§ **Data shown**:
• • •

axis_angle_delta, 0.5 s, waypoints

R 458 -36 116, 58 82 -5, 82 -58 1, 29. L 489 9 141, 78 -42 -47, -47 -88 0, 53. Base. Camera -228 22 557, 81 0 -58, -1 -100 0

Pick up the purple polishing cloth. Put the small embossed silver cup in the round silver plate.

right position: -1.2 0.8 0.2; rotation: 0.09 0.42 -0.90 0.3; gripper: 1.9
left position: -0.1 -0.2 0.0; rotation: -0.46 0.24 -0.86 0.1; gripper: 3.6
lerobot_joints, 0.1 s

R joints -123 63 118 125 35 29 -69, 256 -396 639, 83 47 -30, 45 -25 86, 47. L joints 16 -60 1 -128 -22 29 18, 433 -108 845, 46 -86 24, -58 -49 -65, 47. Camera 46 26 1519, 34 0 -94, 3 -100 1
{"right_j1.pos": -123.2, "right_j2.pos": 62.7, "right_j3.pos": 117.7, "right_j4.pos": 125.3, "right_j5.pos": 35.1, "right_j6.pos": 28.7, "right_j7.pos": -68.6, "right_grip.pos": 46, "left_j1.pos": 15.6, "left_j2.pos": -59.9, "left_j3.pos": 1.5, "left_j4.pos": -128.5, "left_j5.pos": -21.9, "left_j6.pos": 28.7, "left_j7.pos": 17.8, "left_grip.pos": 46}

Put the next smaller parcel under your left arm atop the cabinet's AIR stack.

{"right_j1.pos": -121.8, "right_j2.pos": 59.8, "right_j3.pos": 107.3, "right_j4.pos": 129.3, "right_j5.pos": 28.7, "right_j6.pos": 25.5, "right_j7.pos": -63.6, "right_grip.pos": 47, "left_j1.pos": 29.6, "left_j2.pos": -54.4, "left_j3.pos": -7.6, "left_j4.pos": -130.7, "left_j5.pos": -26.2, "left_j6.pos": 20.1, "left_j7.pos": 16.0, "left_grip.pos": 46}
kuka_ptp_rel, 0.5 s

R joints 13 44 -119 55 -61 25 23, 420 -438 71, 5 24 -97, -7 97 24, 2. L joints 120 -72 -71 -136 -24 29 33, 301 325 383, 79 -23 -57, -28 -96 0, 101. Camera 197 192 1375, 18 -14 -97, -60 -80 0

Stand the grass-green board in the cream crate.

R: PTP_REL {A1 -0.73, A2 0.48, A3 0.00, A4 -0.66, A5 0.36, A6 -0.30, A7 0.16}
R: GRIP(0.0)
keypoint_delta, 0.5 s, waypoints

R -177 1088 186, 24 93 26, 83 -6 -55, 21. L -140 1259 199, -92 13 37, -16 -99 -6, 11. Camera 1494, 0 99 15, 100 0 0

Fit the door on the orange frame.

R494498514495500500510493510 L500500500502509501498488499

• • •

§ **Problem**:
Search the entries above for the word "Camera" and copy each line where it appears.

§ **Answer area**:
R 458 -36 116, 58 82 -5, 82 -58 1, 29. L 489 9 141, 78 -42 -47, -47 -88 0, 53. Base. Camera -228 22 557, 81 0 -58, -1 -100 0
R joints -123 63 118 125 35 29 -69, 256 -396 639, 83 47 -30, 45 -25 86, 47. L joints 16 -60 1 -128 -22 29 18, 433 -108 845, 46 -86 24, -58 -49 -65, 47. Camera 46 26 1519, 34 0 -94, 3 -100 1
R joints 13 44 -119 55 -61 25 23, 420 -438 71, 5 24 -97, -7 97 24, 2. L joints 120 -72 -71 -136 -24 29 33, 301 325 383, 79 -23 -57, -28 -96 0, 101. Camera 197 192 1375, 18 -14 -97, -60 -80 0
R -177 1088 186, 24 93 26, 83 -6 -55, 21. L -140 1259 199, -92 13 37, -16 -99 -6, 11. Camera 1494, 0 99 15, 100 0 0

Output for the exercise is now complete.